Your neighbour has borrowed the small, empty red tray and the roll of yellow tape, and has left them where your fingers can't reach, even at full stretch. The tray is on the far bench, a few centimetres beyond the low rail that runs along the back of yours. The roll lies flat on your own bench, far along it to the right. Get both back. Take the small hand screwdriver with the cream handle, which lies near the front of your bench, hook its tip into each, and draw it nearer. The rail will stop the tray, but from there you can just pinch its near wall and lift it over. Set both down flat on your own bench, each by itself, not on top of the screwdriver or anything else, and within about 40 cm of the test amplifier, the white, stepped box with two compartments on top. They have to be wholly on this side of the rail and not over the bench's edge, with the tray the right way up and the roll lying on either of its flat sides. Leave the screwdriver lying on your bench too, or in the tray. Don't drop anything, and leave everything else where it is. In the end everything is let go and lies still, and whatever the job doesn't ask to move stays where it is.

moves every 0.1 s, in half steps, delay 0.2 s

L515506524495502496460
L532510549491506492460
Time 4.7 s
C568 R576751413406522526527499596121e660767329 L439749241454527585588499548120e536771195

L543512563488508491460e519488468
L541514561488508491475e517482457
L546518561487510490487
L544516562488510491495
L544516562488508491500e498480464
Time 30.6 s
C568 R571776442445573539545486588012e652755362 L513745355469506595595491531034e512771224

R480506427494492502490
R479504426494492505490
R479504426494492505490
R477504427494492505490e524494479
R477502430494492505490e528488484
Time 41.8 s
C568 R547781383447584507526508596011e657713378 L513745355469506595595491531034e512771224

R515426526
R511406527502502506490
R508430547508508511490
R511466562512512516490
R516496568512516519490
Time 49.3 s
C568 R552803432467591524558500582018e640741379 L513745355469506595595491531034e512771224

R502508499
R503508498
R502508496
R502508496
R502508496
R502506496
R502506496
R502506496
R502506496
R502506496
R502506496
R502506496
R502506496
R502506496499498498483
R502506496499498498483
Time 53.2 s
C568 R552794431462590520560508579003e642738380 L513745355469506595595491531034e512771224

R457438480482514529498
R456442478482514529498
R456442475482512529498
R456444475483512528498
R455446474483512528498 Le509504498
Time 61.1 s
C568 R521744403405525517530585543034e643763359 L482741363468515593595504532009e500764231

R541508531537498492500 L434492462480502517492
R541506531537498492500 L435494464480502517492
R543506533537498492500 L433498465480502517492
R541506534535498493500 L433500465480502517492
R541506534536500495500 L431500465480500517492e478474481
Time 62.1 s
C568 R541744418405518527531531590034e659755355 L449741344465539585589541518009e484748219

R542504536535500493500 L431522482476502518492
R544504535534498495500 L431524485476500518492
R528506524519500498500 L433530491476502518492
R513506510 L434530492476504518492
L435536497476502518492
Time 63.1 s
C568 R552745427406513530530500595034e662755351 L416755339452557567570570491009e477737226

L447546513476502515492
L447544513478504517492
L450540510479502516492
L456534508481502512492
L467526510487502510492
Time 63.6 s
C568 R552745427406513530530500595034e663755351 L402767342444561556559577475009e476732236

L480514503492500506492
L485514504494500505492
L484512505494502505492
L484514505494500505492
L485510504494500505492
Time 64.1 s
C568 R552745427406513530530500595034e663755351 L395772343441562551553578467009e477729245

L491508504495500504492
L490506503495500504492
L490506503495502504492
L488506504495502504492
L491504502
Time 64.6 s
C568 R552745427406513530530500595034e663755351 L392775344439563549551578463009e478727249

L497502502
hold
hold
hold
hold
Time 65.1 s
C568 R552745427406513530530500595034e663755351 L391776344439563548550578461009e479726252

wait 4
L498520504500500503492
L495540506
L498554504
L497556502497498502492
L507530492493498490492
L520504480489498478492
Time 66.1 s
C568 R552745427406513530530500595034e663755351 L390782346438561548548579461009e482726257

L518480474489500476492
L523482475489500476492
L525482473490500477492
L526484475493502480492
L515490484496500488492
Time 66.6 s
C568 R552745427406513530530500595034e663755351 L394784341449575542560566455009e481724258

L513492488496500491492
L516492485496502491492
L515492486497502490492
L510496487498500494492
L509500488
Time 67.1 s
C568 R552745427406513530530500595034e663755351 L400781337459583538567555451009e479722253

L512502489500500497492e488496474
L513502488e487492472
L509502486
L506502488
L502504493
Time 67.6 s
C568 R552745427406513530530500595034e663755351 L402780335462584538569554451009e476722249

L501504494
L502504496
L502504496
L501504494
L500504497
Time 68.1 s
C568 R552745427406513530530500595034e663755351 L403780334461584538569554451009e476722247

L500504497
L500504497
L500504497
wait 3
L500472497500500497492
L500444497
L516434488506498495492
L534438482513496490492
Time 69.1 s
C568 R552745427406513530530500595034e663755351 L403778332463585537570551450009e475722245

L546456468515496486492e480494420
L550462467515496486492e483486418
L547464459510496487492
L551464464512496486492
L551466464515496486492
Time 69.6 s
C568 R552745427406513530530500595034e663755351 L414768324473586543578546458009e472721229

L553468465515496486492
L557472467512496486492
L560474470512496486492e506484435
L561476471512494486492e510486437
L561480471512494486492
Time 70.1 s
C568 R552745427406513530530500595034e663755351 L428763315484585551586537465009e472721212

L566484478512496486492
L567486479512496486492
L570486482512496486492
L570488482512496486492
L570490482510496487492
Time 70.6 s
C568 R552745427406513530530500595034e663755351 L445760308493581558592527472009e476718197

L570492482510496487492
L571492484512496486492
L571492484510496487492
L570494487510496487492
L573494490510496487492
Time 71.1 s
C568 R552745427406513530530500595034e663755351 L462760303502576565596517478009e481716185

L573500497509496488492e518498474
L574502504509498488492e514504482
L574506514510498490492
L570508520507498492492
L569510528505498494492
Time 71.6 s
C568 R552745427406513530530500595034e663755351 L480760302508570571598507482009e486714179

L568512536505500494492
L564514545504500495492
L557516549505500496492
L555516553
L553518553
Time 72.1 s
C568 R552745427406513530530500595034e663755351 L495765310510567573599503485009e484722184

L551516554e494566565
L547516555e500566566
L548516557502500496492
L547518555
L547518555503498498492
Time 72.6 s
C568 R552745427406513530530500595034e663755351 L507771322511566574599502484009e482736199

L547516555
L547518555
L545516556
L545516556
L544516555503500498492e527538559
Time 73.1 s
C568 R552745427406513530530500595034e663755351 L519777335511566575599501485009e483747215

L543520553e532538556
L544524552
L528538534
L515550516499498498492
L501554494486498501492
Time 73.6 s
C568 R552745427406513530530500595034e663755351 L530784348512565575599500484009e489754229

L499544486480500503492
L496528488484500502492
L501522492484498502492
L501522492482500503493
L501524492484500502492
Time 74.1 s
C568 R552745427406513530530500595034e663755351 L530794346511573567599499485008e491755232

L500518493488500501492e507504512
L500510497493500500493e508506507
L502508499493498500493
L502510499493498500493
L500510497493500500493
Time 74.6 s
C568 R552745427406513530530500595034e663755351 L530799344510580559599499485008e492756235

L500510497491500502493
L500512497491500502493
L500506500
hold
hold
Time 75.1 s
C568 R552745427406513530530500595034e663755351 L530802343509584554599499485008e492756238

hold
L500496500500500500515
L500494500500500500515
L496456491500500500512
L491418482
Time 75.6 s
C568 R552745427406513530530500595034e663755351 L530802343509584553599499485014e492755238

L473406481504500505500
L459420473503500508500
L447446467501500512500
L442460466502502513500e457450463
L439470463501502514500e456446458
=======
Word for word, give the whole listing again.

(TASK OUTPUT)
Your neighbour has borrowed the small, empty red tray and the roll of yellow tape, and has left them where your fingers can't reach, even at full stretch. The tray is on the far bench, a few centimetres beyond the low rail that runs along the back of yours. The roll lies flat on your own bench, far along it to the right. Get both back. Take the small hand screwdriver with the cream handle, which lies near the front of your bench, hook its tip into each, and draw it nearer. The rail will stop the tray, but from there you can just pinch its near wall and lift it over. Set both down flat on your own bench, each by itself, not on top of the screwdriver or anything else, and within about 40 cm of the test amplifier, the white, stepped box with two compartments on top. They have to be wholly on this side of the rail and not over the bench's edge, with the tray the right way up and the roll lying on either of its flat sides. Leave the screwdriver lying on your bench too, or in the tray. Don't drop anything, and leave everything else where it is. In the end everything is let go and lies still, and whatever the job doesn't ask to move stays where it is.

moves every 0.1 s, in half steps, delay 0.2 s

L515506524495502496460
L532510549491506492460
Time 4.7 s
C568 R576751413406522526527499596121e660767329 L439749241454527585588499548120e536771195

L543512563488508491460e519488468
L541514561488508491475e517482457
L546518561487510490487
L544516562488510491495
L544516562488508491500e498480464
Time 30.6 s
C568 R571776442445573539545486588012e652755362 L513745355469506595595491531034e512771224

R480506427494492502490
R479504426494492505490
R479504426494492505490
R477504427494492505490e524494479
R477502430494492505490e528488484
Time 41.8 s
C568 R547781383447584507526508596011e657713378 L513745355469506595595491531034e512771224

R515426526
R511406527502502506490
R508430547508508511490
R511466562512512516490
R516496568512516519490
Time 49.3 s
C568 R552803432467591524558500582018e640741379 L513745355469506595595491531034e512771224

R502508499
R503508498
R502508496
R502508496
R502508496
R502506496
R502506496
R502506496
R502506496
R502506496
R502506496
R502506496
R502506496
R502506496499498498483
R502506496499498498483
Time 53.2 s
C568 R552794431462590520560508579003e642738380 L513745355469506595595491531034e512771224

R457438480482514529498
R456442478482514529498
R456442475482512529498
R456444475483512528498
R455446474483512528498 Le509504498
Time 61.1 s
C568 R521744403405525517530585543034e643763359 L482741363468515593595504532009e500764231

R541508531537498492500 L434492462480502517492
R541506531537498492500 L435494464480502517492
R543506533537498492500 L433498465480502517492
R541506534535498493500 L433500465480502517492
R541506534536500495500 L431500465480500517492e478474481
Time 62.1 s
C568 R541744418405518527531531590034e659755355 L449741344465539585589541518009e484748219

R542504536535500493500 L431522482476502518492
R544504535534498495500 L431524485476500518492
R528506524519500498500 L433530491476502518492
R513506510 L434530492476504518492
L435536497476502518492
Time 63.1 s
C568 R552745427406513530530500595034e662755351 L416755339452557567570570491009e477737226

L447546513476502515492
L447544513478504517492
L450540510479502516492
L456534508481502512492
L467526510487502510492
Time 63.6 s
C568 R552745427406513530530500595034e663755351 L402767342444561556559577475009e476732236

L480514503492500506492
L485514504494500505492
L484512505494502505492
L484514505494500505492
L485510504494500505492
Time 64.1 s
C568 R552745427406513530530500595034e663755351 L395772343441562551553578467009e477729245

L491508504495500504492
L490506503495500504492
L490506503495502504492
L488506504495502504492
L491504502
Time 64.6 s
C568 R552745427406513530530500595034e663755351 L392775344439563549551578463009e478727249

L497502502
hold
hold
hold
hold
Time 65.1 s
C568 R552745427406513530530500595034e663755351 L391776344439563548550578461009e479726252

wait 4
L498520504500500503492
L495540506
L498554504
L497556502497498502492
L507530492493498490492
L520504480489498478492
Time 66.1 s
C568 R552745427406513530530500595034e663755351 L390782346438561548548579461009e482726257

L518480474489500476492
L523482475489500476492
L525482473490500477492
L526484475493502480492
L515490484496500488492
Time 66.6 s
C568 R552745427406513530530500595034e663755351 L394784341449575542560566455009e481724258

L513492488496500491492
L516492485496502491492
L515492486497502490492
L510496487498500494492
L509500488
Time 67.1 s
C568 R552745427406513530530500595034e663755351 L400781337459583538567555451009e479722253

L512502489500500497492e488496474
L513502488e487492472
L509502486
L506502488
L502504493
Time 67.6 s
C568 R552745427406513530530500595034e663755351 L402780335462584538569554451009e476722249

L501504494
L502504496
L502504496
L501504494
L500504497
Time 68.1 s
C568 R552745427406513530530500595034e663755351 L403780334461584538569554451009e476722247

L500504497
L500504497
L500504497
wait 3
L500472497500500497492
L500444497
L516434488506498495492
L534438482513496490492
Time 69.1 s
C568 R552745427406513530530500595034e663755351 L403778332463585537570551450009e475722245

L546456468515496486492e480494420
L550462467515496486492e483486418
L547464459510496487492
L551464464512496486492
L551466464515496486492
Time 69.6 s
C568 R552745427406513530530500595034e663755351 L414768324473586543578546458009e472721229

L553468465515496486492
L557472467512496486492
L560474470512496486492e506484435
L561476471512494486492e510486437
L561480471512494486492
Time 70.1 s
C568 R552745427406513530530500595034e663755351 L428763315484585551586537465009e472721212

L566484478512496486492
L567486479512496486492
L570486482512496486492
L570488482512496486492
L570490482510496487492
Time 70.6 s
C568 R552745427406513530530500595034e663755351 L445760308493581558592527472009e476718197

L570492482510496487492
L571492484512496486492
L571492484510496487492
L570494487510496487492
L573494490510496487492
Time 71.1 s
C568 R552745427406513530530500595034e663755351 L462760303502576565596517478009e481716185

L573500497509496488492e518498474
L574502504509498488492e514504482
L574506514510498490492
L570508520507498492492
L569510528505498494492
Time 71.6 s
C568 R552745427406513530530500595034e663755351 L480760302508570571598507482009e486714179

L568512536505500494492
L564514545504500495492
L557516549505500496492
L555516553
L553518553
Time 72.1 s
C568 R552745427406513530530500595034e663755351 L495765310510567573599503485009e484722184

L551516554e494566565
L547516555e500566566
L548516557502500496492
L547518555
L547518555503498498492
Time 72.6 s
C568 R552745427406513530530500595034e663755351 L507771322511566574599502484009e482736199

L547516555
L547518555
L545516556
L545516556
L544516555503500498492e527538559
Time 73.1 s
C568 R552745427406513530530500595034e663755351 L519777335511566575599501485009e483747215

L543520553e532538556
L544524552
L528538534
L515550516499498498492
L501554494486498501492
Time 73.6 s
C568 R552745427406513530530500595034e663755351 L530784348512565575599500484009e489754229

L499544486480500503492
L496528488484500502492
L501522492484498502492
L501522492482500503493
L501524492484500502492
Time 74.1 s
C568 R552745427406513530530500595034e663755351 L530794346511573567599499485008e491755232

L500518493488500501492e507504512
L500510497493500500493e508506507
L502508499493498500493
L502510499493498500493
L500510497493500500493
Time 74.6 s
C568 R552745427406513530530500595034e663755351 L530799344510580559599499485008e492756235

L500510497491500502493
L500512497491500502493
L500506500
hold
hold
Time 75.1 s
C568 R552745427406513530530500595034e663755351 L530802343509584554599499485008e492756238

hold
L500496500500500500515
L500494500500500500515
L496456491500500500512
L491418482
Time 75.6 s
C568 R552745427406513530530500595034e663755351 L530802343509584553599499485014e492755238

L473406481504500505500
L459420473503500508500
L447446467501500512500
L442460466502502513500e457450463
L439470463501502514500e456446458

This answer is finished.